A few additional thoughts:
- Ask what changed, but don’t stay there too long. Outages are often caused by a change in state. But typically, if a change in state is known, the change will be reversed and operations will return to normal quickly. I’ve seen troubleshooting devolve into a drawn-out who-done-it before the problem is solved. If you use rational and systematic troubleshooting techniques you will find the problem. Don’t get marred in trying to solve the wrong problem.
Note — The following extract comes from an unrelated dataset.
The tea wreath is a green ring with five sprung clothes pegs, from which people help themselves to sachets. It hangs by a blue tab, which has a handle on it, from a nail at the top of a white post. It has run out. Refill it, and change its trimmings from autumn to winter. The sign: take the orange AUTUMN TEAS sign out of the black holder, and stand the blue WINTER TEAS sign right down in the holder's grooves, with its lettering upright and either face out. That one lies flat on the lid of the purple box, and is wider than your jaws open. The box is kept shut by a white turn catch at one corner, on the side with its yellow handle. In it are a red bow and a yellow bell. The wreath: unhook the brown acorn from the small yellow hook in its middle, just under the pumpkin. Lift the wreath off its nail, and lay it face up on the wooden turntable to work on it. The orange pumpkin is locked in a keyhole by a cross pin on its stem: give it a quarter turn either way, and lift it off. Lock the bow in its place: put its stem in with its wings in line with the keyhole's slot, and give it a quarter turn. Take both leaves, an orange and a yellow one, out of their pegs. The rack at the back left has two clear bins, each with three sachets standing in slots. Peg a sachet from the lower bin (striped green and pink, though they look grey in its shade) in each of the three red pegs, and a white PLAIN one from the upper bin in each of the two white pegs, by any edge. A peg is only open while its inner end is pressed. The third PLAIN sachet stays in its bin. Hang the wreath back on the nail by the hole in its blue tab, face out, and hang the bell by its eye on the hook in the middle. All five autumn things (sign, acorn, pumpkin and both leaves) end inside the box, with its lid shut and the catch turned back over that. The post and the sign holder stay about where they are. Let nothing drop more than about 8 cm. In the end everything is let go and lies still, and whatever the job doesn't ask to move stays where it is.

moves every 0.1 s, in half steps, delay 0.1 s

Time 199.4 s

- Be wary of your initial judgement. Just because you had an outage last month that looked similar doesn’t mean this outage is the same scenario. Often, we will form an initial judgement of the situation and cling to it too long — even when data contradicts that judgement.
Tomes can be written on the troubleshooting process. For me, The Undoing Project was a reminder that human reasoning has its limits and that we need tools and processes to keep our brains on track.